What is systemic insecticide

Whether you are just starting with gardening or have already been a gardener for many years I am sure you have come across the term systemic insecticide, because it is quite commonly used to describe insecticide, so it is important to understand what it means.

Insecticides usually are classified in two groups, first being contact insecticides that have no residual activity and the second being systemic insecticides that have residual or long term activity. Here it is again the word systemic and this time combined with the word long term.

So what it all means?

The easiest way how to explain what systemic insecticide does is to understand how it works. If contact insecticides kill the insects upon their contact with the plant that is sprayed with this insecticide, hence the name contact insecticide, then systemic insecticide works a bit slower but also very efficient – the systemic insecticide becomes incorporated throughout the whole plant usually in a protein form that is not toxic to humans or animals and then when the targeted insect feeds on this plant, they ingest the insecticide and die. And if contact insecticide will wear off with the wind or rain, because it sits on top of the plants, then systemic insecticide will stay in the plant and will work for quite some time.

The plants are able to absorb the systemic insecticide into their cells and move it around thanks to the fact that this insecticide consists of substances that are highly soluble in water, so that plants can soak up the insecticide just like they would do with water. The downside is that if you apply the insecticide just moments before it starts to rain, there is a good chance that the insecticide will be washed away by the rain because it is water like or if the insecticide is applied incorrectly it can flow down from the plant and into the ground, however if there is no rain and the insecticide is applied correctly then the insecticide will be easily absorbed by plants.
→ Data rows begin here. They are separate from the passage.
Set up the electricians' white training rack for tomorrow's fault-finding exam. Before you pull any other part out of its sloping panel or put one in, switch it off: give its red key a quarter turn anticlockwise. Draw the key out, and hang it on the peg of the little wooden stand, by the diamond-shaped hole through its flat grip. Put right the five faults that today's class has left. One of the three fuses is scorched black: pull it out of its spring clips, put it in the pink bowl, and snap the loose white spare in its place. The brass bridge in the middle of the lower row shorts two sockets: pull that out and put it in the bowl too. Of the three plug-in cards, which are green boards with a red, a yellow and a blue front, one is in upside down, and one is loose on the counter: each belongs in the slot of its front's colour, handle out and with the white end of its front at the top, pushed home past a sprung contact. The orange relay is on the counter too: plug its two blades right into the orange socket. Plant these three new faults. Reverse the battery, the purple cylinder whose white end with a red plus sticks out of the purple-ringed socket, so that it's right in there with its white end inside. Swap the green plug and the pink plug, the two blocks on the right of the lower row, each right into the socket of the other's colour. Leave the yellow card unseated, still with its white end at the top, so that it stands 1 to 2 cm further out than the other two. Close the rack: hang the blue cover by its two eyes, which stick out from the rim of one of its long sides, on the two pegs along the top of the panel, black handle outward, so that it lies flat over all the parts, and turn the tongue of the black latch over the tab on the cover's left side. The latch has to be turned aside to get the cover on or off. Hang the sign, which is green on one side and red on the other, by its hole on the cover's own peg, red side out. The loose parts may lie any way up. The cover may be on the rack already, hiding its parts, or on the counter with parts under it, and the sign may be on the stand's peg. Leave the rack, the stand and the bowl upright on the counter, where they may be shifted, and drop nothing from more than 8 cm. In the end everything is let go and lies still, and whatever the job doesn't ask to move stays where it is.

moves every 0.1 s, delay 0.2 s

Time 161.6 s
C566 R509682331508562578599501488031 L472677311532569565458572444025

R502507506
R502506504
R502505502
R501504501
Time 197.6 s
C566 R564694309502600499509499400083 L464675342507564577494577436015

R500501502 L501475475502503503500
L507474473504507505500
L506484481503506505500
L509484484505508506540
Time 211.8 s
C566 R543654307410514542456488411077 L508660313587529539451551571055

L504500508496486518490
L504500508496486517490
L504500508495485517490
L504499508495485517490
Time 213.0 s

There are some systemic insecticides that are applied to the soil not the plants, however, I wouldn’t recommend them because by doing it this way there is a bigger chance that not only your target insects will ingest this insecticide and be killed but it will be ingested by beneficial insects and even birds that can harm them.

Usually that how efficient each of these insecticides are is determined from that how the insecticide is sprayed. For example if a fogger is used in the application then the results will be much better, because the insecticide droplets will be very small and will thoroughly cover targeted area, but if a sprayer is used that distributes the solution in large droplets, then all targeted plants might not be coated with the insecticide you are using.

Systemic insecticide is one type of insecticide that you should really consider especially if you need to target places that are near other objects that cannot be laced with this insecticide, for example, if you want to spray the flowers that are near the pool with an insecticide, you cannot use contact insecticide, because that can contaminate the pool, however by using systemic insecticide it will be safe to enjoy your pool without having to worry about insects pursuing your flowers.